Young people with prediabetes could potentially reverse their condition by making improvements to eight key daily habits and health markers. These are referred to as Life's Essential 8, a framework created by the American Heart Association to enhance cardiovascular wellbeing, though fresh research suggests it might also halt diabetes in its tracks.
Featured in the journal Scientific Reports, scientists investigated how a person's LE8 score influenced diabetes development amongst younger people with prediabetes. Results showed that people with superior LE8 scores were more inclined to either maintain their prediabetic state or return to healthy blood sugar readings during this period. Participants with the highest LE8 scores slashed their chances of developing diabetes by 90% when compared to those with weak LE8 scores.
The research tracked information from more than 3,000 young people, including 974 who had prediabetes, across roughly 13 years.
Researchers determined that both progression and reversal of prediabetes can be shaped by the eight changeable lifestyle elements within the LE8 score, alongside the effect of heart health on diabetes pathways.
The scientists noted: "In conclusion, maintaining optimal cardiovascular health may prevent diabetes progression among young adults with (prediabetes)."
Prediabetes, a condition affecting over a third of adults worldwide and often a precursor to type 2 diabetes, doesn't necessarily mean you're destined for the disease. It can be reversed and even prevented in some instances.
Life's Essential 8 measures are:
- Diet
- Physical activity
- Nicotine exposure
- Sleep health
- Body mass index
- Blood lipids
- Blood glucose
- Blood pressure
Each measure is scored out of 100, with higher scores indicating a healthier lifestyle and better cardiovascular health. High LE8 scores have also been linked to a lower risk of mortality and other adverse health issues in the general population.
To achieve high scores in each category, it's recommended to eat healthy, well-balanced meals throughout the day, including a variety of foods and maintaining healthy portion sizes. It advises limiting sweetened drinks, alcohol, salty food, fatty foods, processed meats, butter, whole milk, full-fat yogurt, and cheese.
For an easy start, the American Heart Association recommends removing the skin from poultry before cooking and using plant-based oils like olive or avocado instead of things like coconut or palm oil.
To score highly on the physical activity front, you'll need to clock in 150 minutes of moderate aerobic activity such as dancing or gardening each week.
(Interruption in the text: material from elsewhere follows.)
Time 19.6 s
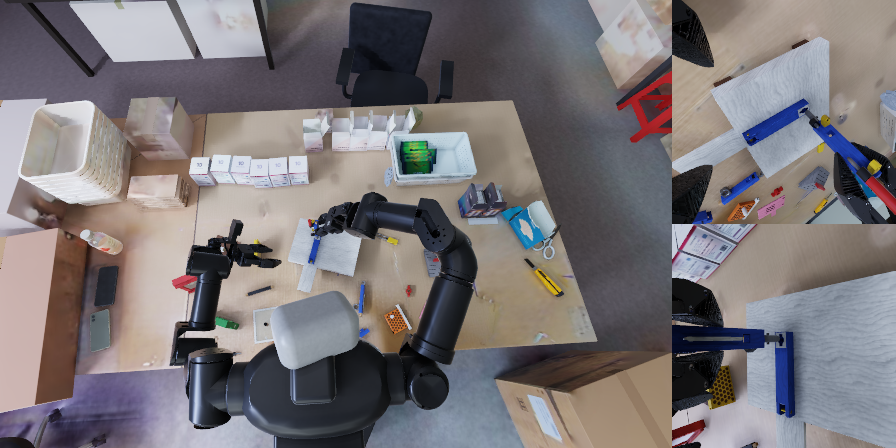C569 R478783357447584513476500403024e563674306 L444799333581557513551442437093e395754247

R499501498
Alternatively, you could opt for 75 minutes of vigorous aerobic activity like running.
Keeping a healthy BMI and maintaining good cholesterol, blood pressure and blood glucose readings can largely be achieved through improving your diet and exercise routine.
Kicking the tobacco habit, ensuring seven to nine hours of sleep per night and maintaining a healthy BMI are changes that can be easily integrated into one's daily life to boost their scores.